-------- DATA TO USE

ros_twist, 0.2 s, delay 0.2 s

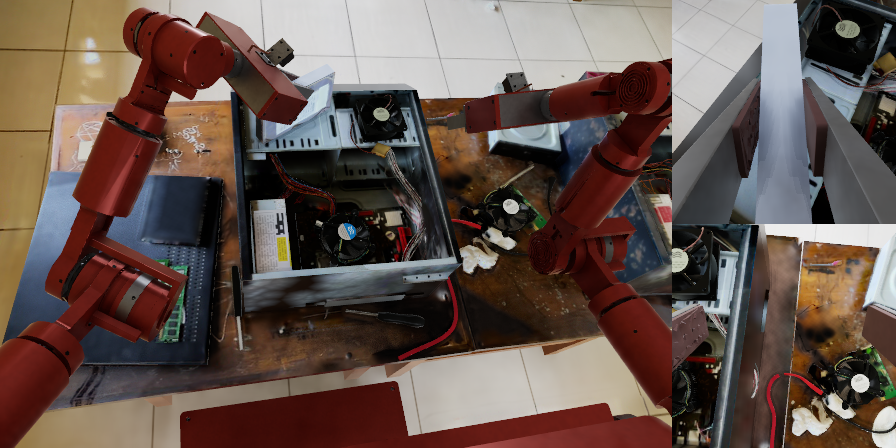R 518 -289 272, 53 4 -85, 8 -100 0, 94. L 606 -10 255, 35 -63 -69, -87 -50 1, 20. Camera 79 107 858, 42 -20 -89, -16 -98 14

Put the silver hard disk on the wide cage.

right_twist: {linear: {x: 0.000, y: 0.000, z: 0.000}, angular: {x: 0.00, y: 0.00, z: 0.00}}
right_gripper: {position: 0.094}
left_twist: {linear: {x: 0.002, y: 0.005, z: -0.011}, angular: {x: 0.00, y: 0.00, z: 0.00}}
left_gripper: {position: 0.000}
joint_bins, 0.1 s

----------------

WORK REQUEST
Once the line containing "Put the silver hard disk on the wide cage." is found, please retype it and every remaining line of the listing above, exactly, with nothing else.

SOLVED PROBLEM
Put the silver hard disk on the wide cage.

right_twist: {linear: {x: 0.000, y: 0.000, z: 0.000}, angular: {x: 0.00, y: 0.00, z: 0.00}}
right_gripper: {position: 0.094}
left_twist: {linear: {x: 0.002, y: 0.005, z: -0.011}, angular: {x: 0.00, y: 0.00, z: 0.00}}
left_gripper: {position: 0.000}
joint_bins, 0.1 s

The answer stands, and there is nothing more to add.